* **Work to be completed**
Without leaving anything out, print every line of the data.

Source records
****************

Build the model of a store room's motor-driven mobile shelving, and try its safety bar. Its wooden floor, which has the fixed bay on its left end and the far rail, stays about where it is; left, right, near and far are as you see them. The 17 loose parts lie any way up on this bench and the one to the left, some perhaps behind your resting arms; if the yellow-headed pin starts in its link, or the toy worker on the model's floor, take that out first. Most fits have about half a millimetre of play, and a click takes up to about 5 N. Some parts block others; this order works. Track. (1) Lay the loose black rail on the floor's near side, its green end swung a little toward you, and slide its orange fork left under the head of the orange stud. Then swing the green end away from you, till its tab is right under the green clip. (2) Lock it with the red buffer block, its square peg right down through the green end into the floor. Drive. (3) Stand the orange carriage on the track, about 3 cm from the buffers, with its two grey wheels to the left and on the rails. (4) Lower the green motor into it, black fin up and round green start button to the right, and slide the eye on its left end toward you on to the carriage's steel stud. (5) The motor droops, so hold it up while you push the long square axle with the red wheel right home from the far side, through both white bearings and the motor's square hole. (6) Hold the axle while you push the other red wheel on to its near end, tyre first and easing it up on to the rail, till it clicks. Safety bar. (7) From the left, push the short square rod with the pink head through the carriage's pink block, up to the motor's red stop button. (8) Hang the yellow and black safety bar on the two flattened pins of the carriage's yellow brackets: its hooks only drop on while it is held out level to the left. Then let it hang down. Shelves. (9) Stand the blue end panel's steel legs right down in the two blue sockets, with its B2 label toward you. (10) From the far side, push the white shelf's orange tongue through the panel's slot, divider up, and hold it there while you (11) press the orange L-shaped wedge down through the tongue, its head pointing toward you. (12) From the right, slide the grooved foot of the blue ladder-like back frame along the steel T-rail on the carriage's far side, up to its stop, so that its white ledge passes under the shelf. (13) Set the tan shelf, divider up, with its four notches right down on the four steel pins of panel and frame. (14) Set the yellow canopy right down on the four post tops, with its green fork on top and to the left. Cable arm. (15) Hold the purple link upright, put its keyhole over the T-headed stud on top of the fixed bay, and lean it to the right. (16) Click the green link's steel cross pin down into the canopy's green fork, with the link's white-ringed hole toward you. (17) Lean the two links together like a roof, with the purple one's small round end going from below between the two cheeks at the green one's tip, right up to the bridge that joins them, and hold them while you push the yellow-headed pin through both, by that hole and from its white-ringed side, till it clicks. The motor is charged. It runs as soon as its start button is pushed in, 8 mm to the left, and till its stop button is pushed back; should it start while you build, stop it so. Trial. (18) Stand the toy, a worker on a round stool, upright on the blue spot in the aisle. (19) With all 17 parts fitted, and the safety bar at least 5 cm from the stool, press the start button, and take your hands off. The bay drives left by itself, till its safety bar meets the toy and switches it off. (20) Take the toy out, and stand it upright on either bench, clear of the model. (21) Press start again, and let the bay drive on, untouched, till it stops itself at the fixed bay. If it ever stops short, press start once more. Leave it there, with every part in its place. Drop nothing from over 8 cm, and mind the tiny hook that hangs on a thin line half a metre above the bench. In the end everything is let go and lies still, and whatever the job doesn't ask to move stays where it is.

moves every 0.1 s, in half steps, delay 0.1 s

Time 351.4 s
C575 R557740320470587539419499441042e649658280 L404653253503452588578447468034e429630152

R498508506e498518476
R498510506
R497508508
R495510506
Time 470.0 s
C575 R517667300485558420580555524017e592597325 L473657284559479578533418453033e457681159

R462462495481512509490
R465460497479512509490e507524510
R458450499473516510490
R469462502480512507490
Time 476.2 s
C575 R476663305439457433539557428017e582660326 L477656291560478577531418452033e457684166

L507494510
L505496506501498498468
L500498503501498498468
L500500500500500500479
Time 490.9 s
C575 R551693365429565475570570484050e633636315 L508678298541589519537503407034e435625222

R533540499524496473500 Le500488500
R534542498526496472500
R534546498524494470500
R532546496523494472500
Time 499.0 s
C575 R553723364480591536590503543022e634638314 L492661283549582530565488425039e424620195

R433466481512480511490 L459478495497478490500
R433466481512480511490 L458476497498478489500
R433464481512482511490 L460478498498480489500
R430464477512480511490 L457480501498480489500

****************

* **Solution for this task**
Build the model of a store room's motor-driven mobile shelving, and try its safety bar. Its wooden floor, which has the fixed bay on its left end and the far rail, stays about where it is; left, right, near and far are as you see them. The 17 loose parts lie any way up on this bench and the one to the left, some perhaps behind your resting arms; if the yellow-headed pin starts in its link, or the toy worker on the model's floor, take that out first. Most fits have about half a millimetre of play, and a click takes up to about 5 N. Some parts block others; this order works. Track. (1) Lay the loose black rail on the floor's near side, its green end swung a little toward you, and slide its orange fork left under the head of the orange stud. Then swing the green end away from you, till its tab is right under the green clip. (2) Lock it with the red buffer block, its square peg right down through the green end into the floor. Drive. (3) Stand the orange carriage on the track, about 3 cm from the buffers, with its two grey wheels to the left and on the rails. (4) Lower the green motor into it, black fin up and round green start button to the right, and slide the eye on its left end toward you on to the carriage's steel stud. (5) The motor droops, so hold it up while you push the long square axle with the red wheel right home from the far side, through both white bearings and the motor's square hole. (6) Hold the axle while you push the other red wheel on to its near end, tyre first and easing it up on to the rail, till it clicks. Safety bar. (7) From the left, push the short square rod with the pink head through the carriage's pink block, up to the motor's red stop button. (8) Hang the yellow and black safety bar on the two flattened pins of the carriage's yellow brackets: its hooks only drop on while it is held out level to the left. Then let it hang down. Shelves. (9) Stand the blue end panel's steel legs right down in the two blue sockets, with its B2 label toward you. (10) From the far side, push the white shelf's orange tongue through the panel's slot, divider up, and hold it there while you (11) press the orange L-shaped wedge down through the tongue, its head pointing toward you. (12) From the right, slide the grooved foot of the blue ladder-like back frame along the steel T-rail on the carriage's far side, up to its stop, so that its white ledge passes under the shelf. (13) Set the tan shelf, divider up, with its four notches right down on the four steel pins of panel and frame. (14) Set the yellow canopy right down on the four post tops, with its green fork on top and to the left. Cable arm. (15) Hold the purple link upright, put its keyhole over the T-headed stud on top of the fixed bay, and lean it to the right. (16) Click the green link's steel cross pin down into the canopy's green fork, with the link's white-ringed hole toward you. (17) Lean the two links together like a roof, with the purple one's small round end going from below between the two cheeks at the green one's tip, right up to the bridge that joins them, and hold them while you push the yellow-headed pin through both, by that hole and from its white-ringed side, till it clicks. The motor is charged. It runs as soon as its start button is pushed in, 8 mm to the left, and till its stop button is pushed back; should it start while you build, stop it so. Trial. (18) Stand the toy, a worker on a round stool, upright on the blue spot in the aisle. (19) With all 17 parts fitted, and the safety bar at least 5 cm from the stool, press the start button, and take your hands off. The bay drives left by itself, till its safety bar meets the toy and switches it off. (20) Take the toy out, and stand it upright on either bench, clear of the model. (21) Press start again, and let the bay drive on, untouched, till it stops itself at the fixed bay. If it ever stops short, press start once more. Leave it there, with every part in its place. Drop nothing from over 8 cm, and mind the tiny hook that hangs on a thin line half a metre above the bench. In the end everything is let go and lies still, and whatever the job doesn't ask to move stays where it is.

moves every 0.1 s, in half steps, delay 0.1 s

Time 351.4 s
C575 R557740320470587539419499441042e649658280 L404653253503452588578447468034e429630152

R498508506e498518476
R498510506
R497508508
R495510506
Time 470.0 s
C575 R517667300485558420580555524017e592597325 L473657284559479578533418453033e457681159

R462462495481512509490
R465460497479512509490e507524510
R458450499473516510490
R469462502480512507490
Time 476.2 s
C575 R476663305439457433539557428017e582660326 L477656291560478577531418452033e457684166

L507494510
L505496506501498498468
L500498503501498498468
L500500500500500500479
Time 490.9 s
C575 R551693365429565475570570484050e633636315 L508678298541589519537503407034e435625222

R533540499524496473500 Le500488500
R534542498526496472500
R534546498524494470500
R532546496523494472500
Time 499.0 s
C575 R553723364480591536590503543022e634638314 L492661283549582530565488425039e424620195

R433466481512480511490 L459478495497478490500
R433466481512480511490 L458476497498478489500
R433464481512482511490 L460478498498480489500
R430464477512480511490 L457480501498480489500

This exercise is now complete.